California Wing Civil Air Patrol

Associated branches
- United States Air Force

Command staff
- Commander: Col Craig Newton
- Deputy Commander: Lt Col Shawn Lawson
- Chief of Staff: Lt Col Tammy Sturgill

Current statistics
- Cadets: 2079
- Seniors: 1979
- Total Membership: 4058
- Awards: National Commander's Unit Citation
- Website: cawg.cap.gov

= California Wing Civil Air Patrol =

California Wing of Civil Air Patrol (CAP) is the highest echelon of Civil Air Patrol in the state of California. California Wing headquarters are located in Van Nuys, California.
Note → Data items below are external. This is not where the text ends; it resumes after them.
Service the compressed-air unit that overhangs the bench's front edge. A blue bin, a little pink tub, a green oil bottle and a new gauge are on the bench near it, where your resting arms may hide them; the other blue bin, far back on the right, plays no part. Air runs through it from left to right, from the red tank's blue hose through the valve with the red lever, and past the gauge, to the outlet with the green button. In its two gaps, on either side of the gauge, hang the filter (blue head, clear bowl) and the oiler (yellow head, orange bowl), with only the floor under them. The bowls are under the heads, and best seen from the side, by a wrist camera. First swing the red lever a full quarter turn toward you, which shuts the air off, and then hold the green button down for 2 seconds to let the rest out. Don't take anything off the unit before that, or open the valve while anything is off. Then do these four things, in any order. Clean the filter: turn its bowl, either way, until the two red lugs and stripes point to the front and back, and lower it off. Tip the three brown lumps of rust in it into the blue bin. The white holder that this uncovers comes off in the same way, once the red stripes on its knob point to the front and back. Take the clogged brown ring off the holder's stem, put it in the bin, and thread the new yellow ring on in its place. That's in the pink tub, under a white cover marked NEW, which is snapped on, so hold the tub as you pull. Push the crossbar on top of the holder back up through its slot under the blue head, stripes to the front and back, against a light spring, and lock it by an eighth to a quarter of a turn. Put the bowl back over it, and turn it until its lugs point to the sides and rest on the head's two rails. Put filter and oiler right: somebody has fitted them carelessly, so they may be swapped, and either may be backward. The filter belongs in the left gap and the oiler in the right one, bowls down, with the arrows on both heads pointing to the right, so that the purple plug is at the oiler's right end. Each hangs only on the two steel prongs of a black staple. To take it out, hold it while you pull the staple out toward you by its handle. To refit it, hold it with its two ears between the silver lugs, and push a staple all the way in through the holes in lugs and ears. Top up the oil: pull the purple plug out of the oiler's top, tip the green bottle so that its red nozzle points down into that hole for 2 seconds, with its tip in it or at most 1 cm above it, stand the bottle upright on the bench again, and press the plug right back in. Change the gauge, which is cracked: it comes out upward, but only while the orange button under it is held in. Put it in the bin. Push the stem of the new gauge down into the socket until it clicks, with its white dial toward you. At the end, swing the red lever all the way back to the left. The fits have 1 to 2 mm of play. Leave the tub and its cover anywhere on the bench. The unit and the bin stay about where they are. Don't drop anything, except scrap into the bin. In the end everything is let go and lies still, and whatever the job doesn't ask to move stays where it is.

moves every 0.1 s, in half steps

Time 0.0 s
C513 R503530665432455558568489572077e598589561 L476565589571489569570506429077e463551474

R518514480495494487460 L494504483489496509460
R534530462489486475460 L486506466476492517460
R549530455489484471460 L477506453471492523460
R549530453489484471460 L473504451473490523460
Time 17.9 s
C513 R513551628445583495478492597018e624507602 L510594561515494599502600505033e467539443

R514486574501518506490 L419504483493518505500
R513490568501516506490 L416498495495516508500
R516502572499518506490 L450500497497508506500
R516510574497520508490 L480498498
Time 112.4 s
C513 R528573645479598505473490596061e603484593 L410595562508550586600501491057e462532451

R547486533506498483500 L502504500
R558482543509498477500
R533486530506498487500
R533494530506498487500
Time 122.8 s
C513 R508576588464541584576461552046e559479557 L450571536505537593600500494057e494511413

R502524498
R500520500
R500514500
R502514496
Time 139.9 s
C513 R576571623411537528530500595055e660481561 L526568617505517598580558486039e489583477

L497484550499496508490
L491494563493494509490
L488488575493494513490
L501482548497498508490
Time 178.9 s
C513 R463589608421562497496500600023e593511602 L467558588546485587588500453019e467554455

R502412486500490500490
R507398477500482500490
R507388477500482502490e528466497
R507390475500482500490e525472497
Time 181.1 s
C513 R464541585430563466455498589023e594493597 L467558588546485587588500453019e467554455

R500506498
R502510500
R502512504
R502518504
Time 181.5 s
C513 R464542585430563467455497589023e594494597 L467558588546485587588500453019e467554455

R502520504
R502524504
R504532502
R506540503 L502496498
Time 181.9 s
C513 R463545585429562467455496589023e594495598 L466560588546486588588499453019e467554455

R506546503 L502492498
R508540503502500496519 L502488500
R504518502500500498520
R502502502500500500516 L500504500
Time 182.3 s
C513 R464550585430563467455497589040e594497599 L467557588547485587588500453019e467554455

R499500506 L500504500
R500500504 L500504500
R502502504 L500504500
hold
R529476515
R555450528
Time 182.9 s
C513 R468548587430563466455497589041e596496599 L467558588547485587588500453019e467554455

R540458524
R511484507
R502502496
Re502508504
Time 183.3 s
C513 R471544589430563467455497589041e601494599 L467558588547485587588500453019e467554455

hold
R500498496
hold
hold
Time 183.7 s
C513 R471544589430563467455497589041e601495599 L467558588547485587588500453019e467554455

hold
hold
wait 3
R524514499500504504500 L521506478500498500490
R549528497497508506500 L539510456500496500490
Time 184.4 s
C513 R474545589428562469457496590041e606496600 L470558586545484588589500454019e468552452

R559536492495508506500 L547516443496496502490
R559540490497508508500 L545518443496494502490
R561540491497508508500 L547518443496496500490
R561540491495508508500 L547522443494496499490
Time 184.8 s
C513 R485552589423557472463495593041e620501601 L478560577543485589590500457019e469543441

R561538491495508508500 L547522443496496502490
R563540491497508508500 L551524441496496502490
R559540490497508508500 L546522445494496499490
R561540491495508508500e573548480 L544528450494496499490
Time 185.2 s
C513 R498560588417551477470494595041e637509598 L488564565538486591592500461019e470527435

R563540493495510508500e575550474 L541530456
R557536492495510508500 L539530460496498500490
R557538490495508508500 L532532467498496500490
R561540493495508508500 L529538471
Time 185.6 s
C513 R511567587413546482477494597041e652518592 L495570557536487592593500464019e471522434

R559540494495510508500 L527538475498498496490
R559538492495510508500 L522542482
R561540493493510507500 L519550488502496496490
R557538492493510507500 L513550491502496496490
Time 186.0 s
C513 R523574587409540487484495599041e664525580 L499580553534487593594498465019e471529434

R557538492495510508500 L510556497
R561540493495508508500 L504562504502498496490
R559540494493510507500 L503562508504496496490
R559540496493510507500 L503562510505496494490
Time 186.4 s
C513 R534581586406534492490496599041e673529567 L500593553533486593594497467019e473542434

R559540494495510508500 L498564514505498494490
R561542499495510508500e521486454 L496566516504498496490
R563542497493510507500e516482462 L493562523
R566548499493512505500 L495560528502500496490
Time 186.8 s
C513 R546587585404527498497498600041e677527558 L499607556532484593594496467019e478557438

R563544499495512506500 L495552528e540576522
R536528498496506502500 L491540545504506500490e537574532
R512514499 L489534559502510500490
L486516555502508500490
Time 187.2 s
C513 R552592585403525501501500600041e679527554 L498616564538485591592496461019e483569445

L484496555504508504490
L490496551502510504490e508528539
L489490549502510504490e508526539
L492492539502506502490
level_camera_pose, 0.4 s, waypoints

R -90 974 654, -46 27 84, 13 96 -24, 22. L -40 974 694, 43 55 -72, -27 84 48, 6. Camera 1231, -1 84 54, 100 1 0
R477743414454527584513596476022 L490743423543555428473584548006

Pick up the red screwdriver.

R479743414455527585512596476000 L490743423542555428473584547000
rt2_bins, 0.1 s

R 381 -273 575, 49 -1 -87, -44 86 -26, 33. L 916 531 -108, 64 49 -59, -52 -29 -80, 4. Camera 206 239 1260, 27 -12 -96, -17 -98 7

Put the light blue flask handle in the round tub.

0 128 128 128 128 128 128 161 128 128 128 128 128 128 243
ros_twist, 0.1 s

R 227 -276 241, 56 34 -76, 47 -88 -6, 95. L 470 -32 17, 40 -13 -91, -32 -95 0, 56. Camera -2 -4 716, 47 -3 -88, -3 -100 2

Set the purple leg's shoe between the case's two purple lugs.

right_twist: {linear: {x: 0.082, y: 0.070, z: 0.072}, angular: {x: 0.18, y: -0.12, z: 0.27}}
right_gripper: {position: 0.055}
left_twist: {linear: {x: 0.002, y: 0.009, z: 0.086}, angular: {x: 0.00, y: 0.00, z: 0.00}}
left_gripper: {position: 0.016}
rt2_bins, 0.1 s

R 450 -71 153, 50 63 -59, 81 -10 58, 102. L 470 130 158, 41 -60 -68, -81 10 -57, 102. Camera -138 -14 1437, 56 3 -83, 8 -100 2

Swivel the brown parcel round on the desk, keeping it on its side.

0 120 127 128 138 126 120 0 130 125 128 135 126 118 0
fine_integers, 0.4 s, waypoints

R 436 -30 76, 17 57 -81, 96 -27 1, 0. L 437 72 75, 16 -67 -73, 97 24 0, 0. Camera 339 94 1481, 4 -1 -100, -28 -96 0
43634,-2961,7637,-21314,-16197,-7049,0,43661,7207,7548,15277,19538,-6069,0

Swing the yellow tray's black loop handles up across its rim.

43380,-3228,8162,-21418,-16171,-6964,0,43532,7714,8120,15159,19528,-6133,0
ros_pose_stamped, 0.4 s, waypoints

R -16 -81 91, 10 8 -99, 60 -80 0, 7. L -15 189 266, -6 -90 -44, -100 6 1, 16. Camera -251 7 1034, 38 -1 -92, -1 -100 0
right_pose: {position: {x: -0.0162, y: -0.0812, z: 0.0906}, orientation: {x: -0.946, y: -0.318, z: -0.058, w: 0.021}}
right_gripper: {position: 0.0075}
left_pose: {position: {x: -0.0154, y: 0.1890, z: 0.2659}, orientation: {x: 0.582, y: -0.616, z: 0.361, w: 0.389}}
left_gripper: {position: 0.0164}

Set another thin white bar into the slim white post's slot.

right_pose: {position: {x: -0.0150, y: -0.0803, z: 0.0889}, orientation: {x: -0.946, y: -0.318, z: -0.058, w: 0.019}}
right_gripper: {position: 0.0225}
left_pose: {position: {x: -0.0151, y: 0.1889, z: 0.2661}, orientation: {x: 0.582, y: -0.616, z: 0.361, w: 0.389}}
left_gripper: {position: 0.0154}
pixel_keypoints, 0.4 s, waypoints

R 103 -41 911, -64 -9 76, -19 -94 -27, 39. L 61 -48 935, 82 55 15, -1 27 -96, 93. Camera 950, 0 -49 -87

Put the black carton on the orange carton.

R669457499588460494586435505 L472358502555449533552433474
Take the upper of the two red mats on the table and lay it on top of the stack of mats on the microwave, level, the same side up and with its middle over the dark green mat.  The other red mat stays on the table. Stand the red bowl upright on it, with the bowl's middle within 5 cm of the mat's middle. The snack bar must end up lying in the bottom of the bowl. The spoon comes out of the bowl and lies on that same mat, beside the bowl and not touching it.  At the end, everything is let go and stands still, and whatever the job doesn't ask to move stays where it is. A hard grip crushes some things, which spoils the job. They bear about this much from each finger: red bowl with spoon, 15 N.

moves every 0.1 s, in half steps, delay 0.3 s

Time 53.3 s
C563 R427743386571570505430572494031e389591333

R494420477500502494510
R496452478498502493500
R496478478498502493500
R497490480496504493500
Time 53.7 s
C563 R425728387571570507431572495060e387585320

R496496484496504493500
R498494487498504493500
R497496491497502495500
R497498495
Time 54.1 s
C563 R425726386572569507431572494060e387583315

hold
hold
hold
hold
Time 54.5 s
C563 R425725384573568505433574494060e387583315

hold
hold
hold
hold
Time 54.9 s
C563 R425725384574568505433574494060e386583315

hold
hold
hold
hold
California Wing consists of over 3,000 cadet and adult members at over 77 locations across the state of California.

==Mission==
California Wing performs the three missions of Civil Air Patrol: providing emergency services; offering cadet programs for youth; and providing aerospace education for both CAP members and the general public.

===Emergency services===
California Wing provides emergency services, including search and rescue missions, disaster relief missions, providing Air Force support, and assisting in counter-drug missions.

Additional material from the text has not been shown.